How to prove $\gcd(a^2,b^2) = (\gcd(a,b))^2$?
How to prove $\gcd(a^2, b^2) = (\gcd(a, b))^2$?
My attempt:
Let $\gcd(a, b) = d$.
Then $d|a$ and $d|b$ then $d^2|a^2$ and $d^2|b^2$. i.e $d^2$ divides $a^2 ~~\&~~ b^2$.
Solution 1:
Hint: Factor $a$ and $b$ into primes. If $a=p_1^{n_1}\\cdot\ldots\cdot p_k^{n_k}$ and $b=p_1^{m_1}\cdot\ldots\cdot p_k^{m_k}$ with each $n_i,m_i\ge 0$. Then
$$(a,b)=p_1^{\min\{n_1,m_1\}}\cdot\ldots\cdot p_k^{\min\{n_k,m_k\}}.$$
Solution 2:
I'll use the notation of Michael's answer.
Since $g_2\mid a^2$, $g_2\mid b^2$, $g_1\mid a$ and $g_1\mid b$, there are integers $p,q,r,s$ such that:
$$a^2 = g_2p, \ b^2=g_2q, \ a=g_1r, \ b=g_1s \ ,$$
with $gcd(p,q)=1$ and $gcd(r,s)=1$. Manipulating those expressions, is easy to get that $r^2q=s^2p$ and, by Euclid's lemma, $r^2\mid p$ and $p\mid r^2$ thus $p=r^2$ (assuming positive integers), similarly, $q=s^2$ so finally
$$g_1^2 = \frac{a^2}{r^2}=\frac{g_2p}{r^2} = g_2$$
Here I use that if $gcd(r,s)=1$, then $gcd(r^2,s^2)=1$. This is much easier to prove than the general case so my reasoning is not circular.
Solution 3:
If $\gcd(a,b)=d$, then
$a = a'd$
$b = b'd$
and $\gcd(a',b') = 1$
That means
$a^2 = {a'}^2d^2$
$b^2 = {b'}^2d^2$
and $\gcd({a'}^2,{b'}^2) = 1$ $ ~~\color{red}{ \star }$
Hence $\gcd(a^2,b^2)=d^2$.
$ ~~\color{red}{ \star }$ pelase see this.
Solution 4:
$\begin{align}(a,b)(a^2,b^2) =&\ (a^3,a^2b,ab^2,b^3)\quad [\text{by basic gcd laws - see Remark below}]\\ =&\ (a,b)^3\end{align}$
Thus $\ (a^2,b^2) = (a,b)^2\ $ by cancelling $\,(a,b) \neq 0.\ \ $ [See here for the cubic analog]

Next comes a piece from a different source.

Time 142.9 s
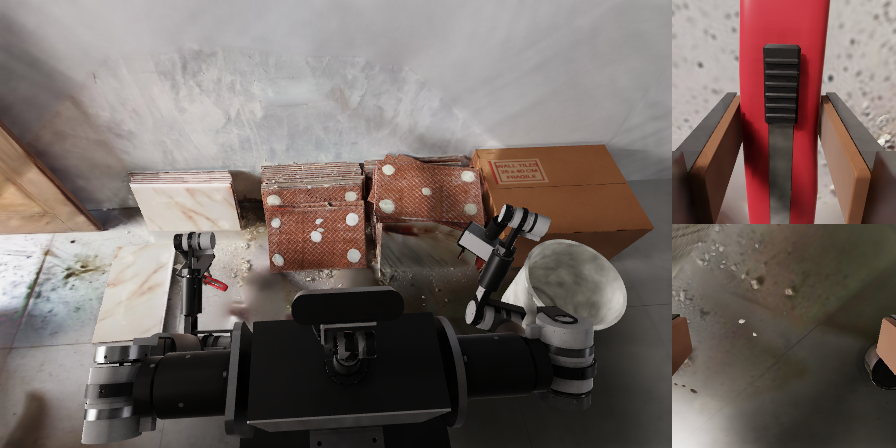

Or: Gauss's Lemma (GL) yields a slick proof. Let $\rm\:{\cal C}(f)\:$ denote the content of a polynomial, i.e. the gcd of its coefficients. Then GL $\rm\: \Rightarrow\ {\cal C}(f\:g) \color{#c00}{\overset{\rm GL_{\phantom |}\!}=}\ {\cal C}(f)\ {\cal C}(g)\ $ so
$$ (a,b)^2\! =\ {\cal C}\:(ax\! +\! b)\ {\cal C}\:(a x\! -\! b)\, \color{#c00}{\overset{\rm GL_{\phantom |}\!}=}\, {\cal C}\:((a x\! +\! b)(ax\! -\! b))\, =\, {\cal C}\:(a^2 x^2\! -\! b^2)\, =\, (a^2,b^2)\qquad$$
Replying to comments, we used only basic gcd laws (associative & commutative & distributive), e.g. let's do the gcd analog of the binomial theorem (in detail)
$\ (a,b)^2\! = (a,b)(a,b) = ((a,b)a,(a,b)b) = ((a^2,ba),(ab,b^2)) = (a^2,ba,ab,b^2) = (a^2,ab,b^2)$
Similarly $\,(a,b)^3 = (a,b)(a,b)^2 = (a,b)(a^2,ab,b^2) =\,\cdots\, = (a^3,a^2b,ab^2,b^3)$
By induction $\ (a,b)^n = (a^n, a^{n-1}b,\cdots\,ab^{n-1},b^n)\ $ is straightforwardly proved.
Such gcd arithmetic requires no ingenuity, it is analogous to multiplying polynomials.
The proof generalizes to the Freshman' Dream $\,(a,b)^n = (a^n,b^n)\,$ for gcds and invertible ideals.